本記事は、仮想通貨マーケットの分析レポートを配信する「reports@cryptact」上で寄稿されたものです。公式からの許可を受け、掲載を行なっています。
- 目次
ビットコインの理論価値とは?
暗号資産(仮想通貨)は現在少なくとも3,000種類以上存在しており、日々価格が変動しております。同時にこれらの理論価値がいくらなのか、どのように算出するのか、あるいはどういった要素が価値の決定要因になり得るのか、といった疑問に対するスタンダード化された答えや考えは確立されておりません。そのため、暗号資産(仮想通貨)にファンダメンタルがないと言われる理由の1つにもなっております。
そこで本レポートでは、A.通貨とは何か、B.その価値は何なのか、C.それらを暗号資産(仮想通貨)に当てはめたらどうなるのか、について、ビットコインを対象に分析しました。
「ビットコインがもっと使われるようになったら価値が上がる」という声はよく聞きますが、「具体的にどれくらい使われたら、どの程度価格が上がるのか?」といったこれまで回答のなかった疑問に対する一定の答えを示しております。
なお、本レポートでは以降、暗号資産という表記で統一しますが、いわゆる仮想通貨と違いはありません。
今回の結論
- 通貨の価値とは、各通貨の「決済/送金金額」と「他通貨交換の流動性」の2つに集約されると仮定し、その上で通貨の価値(時価総額、マネーストック)を議論した。

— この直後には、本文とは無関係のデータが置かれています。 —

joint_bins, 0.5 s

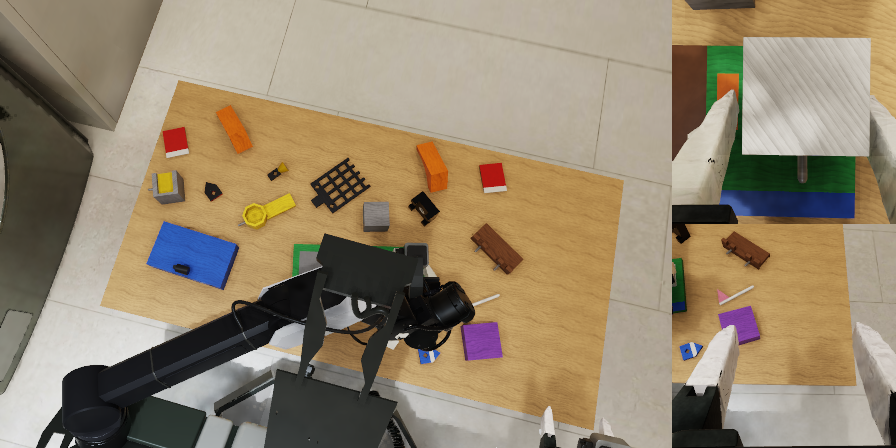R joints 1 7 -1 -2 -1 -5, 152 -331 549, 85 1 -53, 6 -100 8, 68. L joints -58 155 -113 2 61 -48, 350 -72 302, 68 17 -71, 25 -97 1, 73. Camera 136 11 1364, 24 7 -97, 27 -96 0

- 類似法定通貨と比較してみると、ビットコインの現在の時価総額は足元の利用状況のみで判断するとやや過大評価。ただし、将来の利用促進など成長期待が織り込むと必ずしも過熱とはいえない。
- ビットコインの決済規模の成長性がカギとなるが、1つの国家の経済規模やその成長に縛られないビットコインの場合、他通貨に比べると成長の可能性が大きい。

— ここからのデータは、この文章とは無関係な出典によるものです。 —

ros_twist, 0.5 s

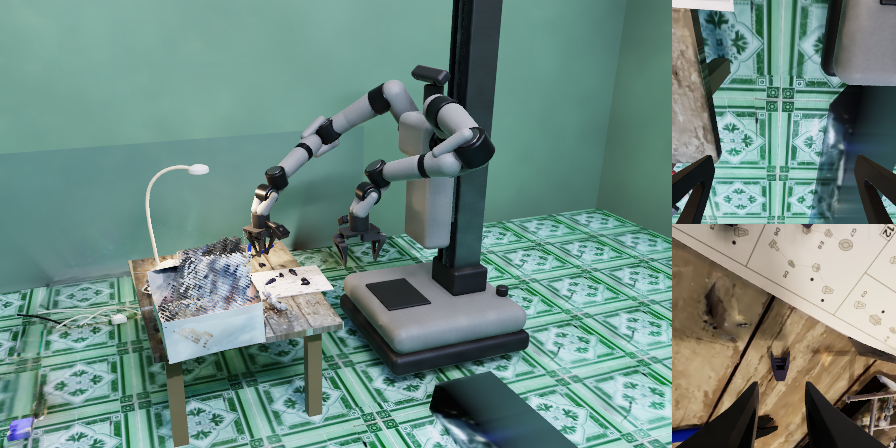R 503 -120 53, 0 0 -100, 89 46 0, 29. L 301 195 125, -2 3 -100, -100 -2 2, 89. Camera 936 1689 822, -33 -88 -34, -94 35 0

- 決済/送金金額は現状まだルーマニア1国に及ばない規模であるが、例えば送金が15倍となった場合、インドネシア・ルピアと同程度の利用頻度となり、時価総額もインドネシア・ルピアに匹敵してもおかしくない。これは今から3倍の価格になることを意味し、2017年末につけた最高値を更新することになる。
A. 通貨とは何か ~3要素と3条件~
通貨とはそもそも何であるかあらためて整理したいと思います。これは、ビットコインを考える上でも重要で、通貨としての機能の定義や要件を理解することで、その価値についても議論できることになります。通貨とは、一般的には
「①交換機能」、「②価値尺度」、「③価値貯蔵」
の3つの要素を備えたもの(通貨の3要素とここでは呼びます)として定義されています。
定義上これらを満たせば基本的には通貨として成り立つのですが、実際に(安心して)使用するという観点では、これだけでは不十分であり、他に必要な条件として
「①偽造防止」「②二重支払防止」「③透明性・信頼性のある通貨発行」
があると考えられます。これらを「通貨使用の3条件」とここでは呼ぶこととします。なお、それぞれの詳細の説明をご覧になりたい方は本レポートの「Appendix1」をご参照ください。
ここで重要なのは、通貨の定義や条件に、通貨の価値を第3者(もしくは発行体)が何らかの形で保証する、ということは含まれていないということです。よく「暗号資産(仮想通貨)と違い、法定通貨は価値が国によって保証されている」というような意見がありますが、これは完全に誤りであり、日本円にしても政府や日本銀行はその価値を一切保証されておりません。
保証しているのはあくまで、「日本円を決済手段として利用すること」についてです。具体的には、日本円による納税を義務とすることで、結果的に決済手段としての日本円の使用を保証しています。
さて、これらの3要素及び3条件をクリアすることは実はそう簡単なことではなく、特に通貨使用の3条件については、これまでの歴史上、信頼できる(もしくは、人々が信頼していいと集団として思える)発行体による「偽造困難な紙幣・硬貨の発行」という形でしか実際は成立してきませんでした。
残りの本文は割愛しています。